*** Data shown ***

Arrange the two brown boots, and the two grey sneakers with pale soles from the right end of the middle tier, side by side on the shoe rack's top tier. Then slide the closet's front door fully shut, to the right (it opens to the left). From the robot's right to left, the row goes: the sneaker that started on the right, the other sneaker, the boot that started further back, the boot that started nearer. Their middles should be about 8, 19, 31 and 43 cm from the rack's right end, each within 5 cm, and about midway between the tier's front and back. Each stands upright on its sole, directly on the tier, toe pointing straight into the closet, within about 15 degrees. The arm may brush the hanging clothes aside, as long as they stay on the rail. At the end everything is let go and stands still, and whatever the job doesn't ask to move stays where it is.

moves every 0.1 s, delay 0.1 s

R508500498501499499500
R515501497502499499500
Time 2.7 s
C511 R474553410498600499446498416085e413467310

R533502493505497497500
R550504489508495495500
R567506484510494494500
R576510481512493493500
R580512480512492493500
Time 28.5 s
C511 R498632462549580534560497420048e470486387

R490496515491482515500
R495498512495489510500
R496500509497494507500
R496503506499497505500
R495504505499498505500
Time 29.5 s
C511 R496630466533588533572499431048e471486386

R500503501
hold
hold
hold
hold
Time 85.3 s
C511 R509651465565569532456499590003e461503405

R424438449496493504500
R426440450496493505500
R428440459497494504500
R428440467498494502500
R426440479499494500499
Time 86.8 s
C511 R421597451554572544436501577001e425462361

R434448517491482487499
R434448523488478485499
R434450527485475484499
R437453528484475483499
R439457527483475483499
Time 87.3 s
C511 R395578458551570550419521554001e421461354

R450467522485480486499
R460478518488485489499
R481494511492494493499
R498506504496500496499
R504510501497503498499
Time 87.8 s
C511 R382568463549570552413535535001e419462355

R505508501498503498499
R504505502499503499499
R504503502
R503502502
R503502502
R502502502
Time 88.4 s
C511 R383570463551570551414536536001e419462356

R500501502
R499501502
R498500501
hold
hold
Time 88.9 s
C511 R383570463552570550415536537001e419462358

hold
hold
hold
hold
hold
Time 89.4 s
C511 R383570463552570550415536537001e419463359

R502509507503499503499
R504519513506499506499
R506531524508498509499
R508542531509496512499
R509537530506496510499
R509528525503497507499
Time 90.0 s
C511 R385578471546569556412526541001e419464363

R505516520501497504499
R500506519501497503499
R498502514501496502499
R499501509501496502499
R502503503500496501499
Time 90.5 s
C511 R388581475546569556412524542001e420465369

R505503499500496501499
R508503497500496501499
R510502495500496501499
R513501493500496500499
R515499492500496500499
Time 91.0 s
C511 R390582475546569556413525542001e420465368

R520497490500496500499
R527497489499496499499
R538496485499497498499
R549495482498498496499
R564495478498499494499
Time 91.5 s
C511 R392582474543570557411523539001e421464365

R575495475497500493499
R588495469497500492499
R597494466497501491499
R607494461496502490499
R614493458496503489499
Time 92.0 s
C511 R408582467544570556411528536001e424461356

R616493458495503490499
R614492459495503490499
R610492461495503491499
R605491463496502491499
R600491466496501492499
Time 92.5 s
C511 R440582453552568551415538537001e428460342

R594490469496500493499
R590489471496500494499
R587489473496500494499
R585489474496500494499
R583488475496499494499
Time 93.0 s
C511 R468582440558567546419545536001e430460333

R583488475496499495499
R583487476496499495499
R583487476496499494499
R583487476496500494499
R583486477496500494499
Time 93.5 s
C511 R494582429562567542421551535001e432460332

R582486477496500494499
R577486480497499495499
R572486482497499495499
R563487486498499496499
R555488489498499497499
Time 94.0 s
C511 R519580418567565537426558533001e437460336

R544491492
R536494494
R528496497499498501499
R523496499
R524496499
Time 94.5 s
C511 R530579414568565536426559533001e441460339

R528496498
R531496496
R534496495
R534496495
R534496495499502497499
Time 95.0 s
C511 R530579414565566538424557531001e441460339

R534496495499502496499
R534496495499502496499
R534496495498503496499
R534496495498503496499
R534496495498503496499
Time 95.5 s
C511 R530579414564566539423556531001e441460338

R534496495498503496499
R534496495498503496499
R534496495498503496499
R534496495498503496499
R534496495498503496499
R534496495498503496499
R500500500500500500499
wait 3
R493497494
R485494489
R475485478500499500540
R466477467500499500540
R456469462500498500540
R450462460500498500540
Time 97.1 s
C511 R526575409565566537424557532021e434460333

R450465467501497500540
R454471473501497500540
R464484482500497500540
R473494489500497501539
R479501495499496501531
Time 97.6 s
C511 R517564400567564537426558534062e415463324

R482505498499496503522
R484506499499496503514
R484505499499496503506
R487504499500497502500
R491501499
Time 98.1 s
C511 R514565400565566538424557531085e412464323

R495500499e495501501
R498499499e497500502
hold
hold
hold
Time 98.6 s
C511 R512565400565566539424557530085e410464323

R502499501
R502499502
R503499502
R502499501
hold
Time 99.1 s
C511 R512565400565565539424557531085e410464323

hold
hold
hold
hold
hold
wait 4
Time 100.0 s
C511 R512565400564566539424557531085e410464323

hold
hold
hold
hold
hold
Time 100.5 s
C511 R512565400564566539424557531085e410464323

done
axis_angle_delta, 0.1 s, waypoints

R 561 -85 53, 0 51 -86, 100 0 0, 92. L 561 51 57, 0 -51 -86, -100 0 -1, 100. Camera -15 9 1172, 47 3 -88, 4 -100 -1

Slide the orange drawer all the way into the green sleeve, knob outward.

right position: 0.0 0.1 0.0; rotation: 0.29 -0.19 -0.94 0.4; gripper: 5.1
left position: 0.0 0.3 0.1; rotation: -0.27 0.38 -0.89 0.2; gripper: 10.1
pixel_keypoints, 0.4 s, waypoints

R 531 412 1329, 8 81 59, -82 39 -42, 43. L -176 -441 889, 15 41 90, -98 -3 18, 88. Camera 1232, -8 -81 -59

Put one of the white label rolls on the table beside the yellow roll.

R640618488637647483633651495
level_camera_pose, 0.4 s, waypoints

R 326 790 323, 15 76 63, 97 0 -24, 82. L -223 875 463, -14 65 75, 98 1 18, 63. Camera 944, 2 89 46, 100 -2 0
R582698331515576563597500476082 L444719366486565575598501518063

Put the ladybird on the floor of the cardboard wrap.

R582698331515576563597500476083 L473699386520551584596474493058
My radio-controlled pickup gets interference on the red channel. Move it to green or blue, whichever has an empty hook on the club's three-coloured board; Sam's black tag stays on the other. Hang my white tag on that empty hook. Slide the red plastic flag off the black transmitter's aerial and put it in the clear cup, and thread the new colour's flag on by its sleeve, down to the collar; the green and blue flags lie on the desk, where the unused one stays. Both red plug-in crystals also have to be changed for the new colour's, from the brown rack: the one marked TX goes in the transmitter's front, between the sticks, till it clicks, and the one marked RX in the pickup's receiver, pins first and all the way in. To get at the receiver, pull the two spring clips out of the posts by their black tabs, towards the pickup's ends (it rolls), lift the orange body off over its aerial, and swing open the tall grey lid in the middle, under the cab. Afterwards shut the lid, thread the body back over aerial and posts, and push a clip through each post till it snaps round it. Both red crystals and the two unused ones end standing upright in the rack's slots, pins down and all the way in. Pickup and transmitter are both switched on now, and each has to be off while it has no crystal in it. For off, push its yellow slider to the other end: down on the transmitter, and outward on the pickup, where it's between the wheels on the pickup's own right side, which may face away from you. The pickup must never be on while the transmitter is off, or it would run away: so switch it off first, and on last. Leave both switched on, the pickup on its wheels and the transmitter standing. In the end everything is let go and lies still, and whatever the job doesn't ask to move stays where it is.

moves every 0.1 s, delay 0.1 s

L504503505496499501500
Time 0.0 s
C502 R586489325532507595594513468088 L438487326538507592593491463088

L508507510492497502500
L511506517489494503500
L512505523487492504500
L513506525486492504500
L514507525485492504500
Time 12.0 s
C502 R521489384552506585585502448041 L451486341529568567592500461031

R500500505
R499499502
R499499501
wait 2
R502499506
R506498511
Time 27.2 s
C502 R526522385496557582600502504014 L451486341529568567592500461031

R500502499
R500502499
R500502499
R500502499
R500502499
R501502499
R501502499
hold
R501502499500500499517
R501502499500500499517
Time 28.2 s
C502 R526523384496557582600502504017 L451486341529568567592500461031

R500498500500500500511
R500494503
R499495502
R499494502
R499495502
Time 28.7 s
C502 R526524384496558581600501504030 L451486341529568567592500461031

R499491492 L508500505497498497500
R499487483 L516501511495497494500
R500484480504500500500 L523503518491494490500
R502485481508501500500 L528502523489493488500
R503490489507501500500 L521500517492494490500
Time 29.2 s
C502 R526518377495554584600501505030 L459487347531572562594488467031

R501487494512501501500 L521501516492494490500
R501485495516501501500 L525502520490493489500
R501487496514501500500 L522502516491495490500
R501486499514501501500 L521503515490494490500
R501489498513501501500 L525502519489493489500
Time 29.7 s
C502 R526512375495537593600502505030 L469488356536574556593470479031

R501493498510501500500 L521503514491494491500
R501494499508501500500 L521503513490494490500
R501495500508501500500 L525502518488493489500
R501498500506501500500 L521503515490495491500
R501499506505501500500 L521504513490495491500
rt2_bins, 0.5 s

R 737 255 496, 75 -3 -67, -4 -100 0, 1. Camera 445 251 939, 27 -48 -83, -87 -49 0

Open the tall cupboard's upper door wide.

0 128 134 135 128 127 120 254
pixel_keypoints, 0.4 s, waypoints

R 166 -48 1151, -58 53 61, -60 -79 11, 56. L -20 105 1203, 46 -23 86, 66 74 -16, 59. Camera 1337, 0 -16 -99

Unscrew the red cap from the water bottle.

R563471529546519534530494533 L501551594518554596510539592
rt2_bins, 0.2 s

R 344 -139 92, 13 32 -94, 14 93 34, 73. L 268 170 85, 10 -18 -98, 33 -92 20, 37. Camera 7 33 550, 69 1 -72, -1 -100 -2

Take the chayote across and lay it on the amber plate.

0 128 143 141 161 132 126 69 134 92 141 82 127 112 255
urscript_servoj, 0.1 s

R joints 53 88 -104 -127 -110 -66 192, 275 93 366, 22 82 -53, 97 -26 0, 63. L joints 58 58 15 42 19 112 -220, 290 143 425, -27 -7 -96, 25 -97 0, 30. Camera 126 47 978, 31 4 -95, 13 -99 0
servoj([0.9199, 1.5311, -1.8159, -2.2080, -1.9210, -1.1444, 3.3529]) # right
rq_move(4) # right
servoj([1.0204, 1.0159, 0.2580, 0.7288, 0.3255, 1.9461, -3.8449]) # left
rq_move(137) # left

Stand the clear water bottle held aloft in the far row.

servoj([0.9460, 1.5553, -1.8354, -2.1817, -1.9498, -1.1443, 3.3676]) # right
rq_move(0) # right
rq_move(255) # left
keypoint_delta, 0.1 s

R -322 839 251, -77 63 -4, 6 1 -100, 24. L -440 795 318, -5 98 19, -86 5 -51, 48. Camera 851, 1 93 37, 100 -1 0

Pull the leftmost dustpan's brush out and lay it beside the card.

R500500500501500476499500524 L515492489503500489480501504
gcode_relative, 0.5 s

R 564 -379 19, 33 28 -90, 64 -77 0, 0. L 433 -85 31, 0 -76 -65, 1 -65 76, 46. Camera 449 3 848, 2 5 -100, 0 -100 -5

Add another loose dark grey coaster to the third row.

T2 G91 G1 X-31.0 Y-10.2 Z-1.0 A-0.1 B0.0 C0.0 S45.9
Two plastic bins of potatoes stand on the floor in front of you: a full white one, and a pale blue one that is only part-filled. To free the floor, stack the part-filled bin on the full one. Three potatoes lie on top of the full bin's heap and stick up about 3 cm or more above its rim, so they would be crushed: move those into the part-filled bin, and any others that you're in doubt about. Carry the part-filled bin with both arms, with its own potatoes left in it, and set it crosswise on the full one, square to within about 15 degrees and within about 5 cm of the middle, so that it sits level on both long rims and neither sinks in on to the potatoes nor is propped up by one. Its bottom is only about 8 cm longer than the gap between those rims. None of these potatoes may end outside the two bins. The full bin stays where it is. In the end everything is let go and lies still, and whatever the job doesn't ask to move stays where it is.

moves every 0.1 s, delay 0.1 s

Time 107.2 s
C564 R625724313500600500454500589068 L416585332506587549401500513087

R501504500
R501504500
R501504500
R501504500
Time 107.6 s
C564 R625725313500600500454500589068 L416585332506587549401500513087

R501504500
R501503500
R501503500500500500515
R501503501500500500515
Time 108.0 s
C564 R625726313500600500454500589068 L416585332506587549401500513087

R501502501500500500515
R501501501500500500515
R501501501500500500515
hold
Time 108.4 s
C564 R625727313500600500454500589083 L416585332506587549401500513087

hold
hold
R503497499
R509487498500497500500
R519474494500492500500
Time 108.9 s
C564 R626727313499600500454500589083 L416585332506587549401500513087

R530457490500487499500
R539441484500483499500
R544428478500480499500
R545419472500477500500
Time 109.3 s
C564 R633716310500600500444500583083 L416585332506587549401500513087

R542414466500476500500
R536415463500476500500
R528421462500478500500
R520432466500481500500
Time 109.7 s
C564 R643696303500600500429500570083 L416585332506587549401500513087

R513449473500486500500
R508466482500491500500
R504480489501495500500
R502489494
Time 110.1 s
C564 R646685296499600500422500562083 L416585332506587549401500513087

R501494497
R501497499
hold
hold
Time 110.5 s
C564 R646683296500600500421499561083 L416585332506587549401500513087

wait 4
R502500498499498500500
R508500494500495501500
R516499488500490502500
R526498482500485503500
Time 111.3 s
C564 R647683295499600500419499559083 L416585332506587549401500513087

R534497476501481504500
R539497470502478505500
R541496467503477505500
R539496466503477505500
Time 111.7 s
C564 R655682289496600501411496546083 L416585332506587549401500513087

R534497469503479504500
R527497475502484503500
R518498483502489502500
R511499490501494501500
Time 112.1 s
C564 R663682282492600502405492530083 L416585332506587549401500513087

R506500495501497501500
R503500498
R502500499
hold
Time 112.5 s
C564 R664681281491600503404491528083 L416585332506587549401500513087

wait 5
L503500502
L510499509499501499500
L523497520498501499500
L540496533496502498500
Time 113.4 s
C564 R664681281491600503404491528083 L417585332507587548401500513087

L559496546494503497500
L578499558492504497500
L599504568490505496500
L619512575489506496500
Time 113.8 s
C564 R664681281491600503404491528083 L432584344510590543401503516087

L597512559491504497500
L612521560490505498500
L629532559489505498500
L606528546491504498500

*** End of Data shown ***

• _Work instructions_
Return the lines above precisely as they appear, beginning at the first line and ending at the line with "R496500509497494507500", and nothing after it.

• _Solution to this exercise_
Arrange the two brown boots, and the two grey sneakers with pale soles from the right end of the middle tier, side by side on the shoe rack's top tier. Then slide the closet's front door fully shut, to the right (it opens to the left). From the robot's right to left, the row goes: the sneaker that started on the right, the other sneaker, the boot that started further back, the boot that started nearer. Their middles should be about 8, 19, 31 and 43 cm from the rack's right end, each within 5 cm, and about midway between the tier's front and back. Each stands upright on its sole, directly on the tier, toe pointing straight into the closet, within about 15 degrees. The arm may brush the hanging clothes aside, as long as they stay on the rail. At the end everything is let go and stands still, and whatever the job doesn't ask to move stays where it is.

moves every 0.1 s, delay 0.1 s

R508500498501499499500
R515501497502499499500
Time 2.7 s
C511 R474553410498600499446498416085e413467310

R533502493505497497500
R550504489508495495500
R567506484510494494500
R576510481512493493500
R580512480512492493500
Time 28.5 s
C511 R498632462549580534560497420048e470486387

R490496515491482515500
R495498512495489510500
R496500509497494507500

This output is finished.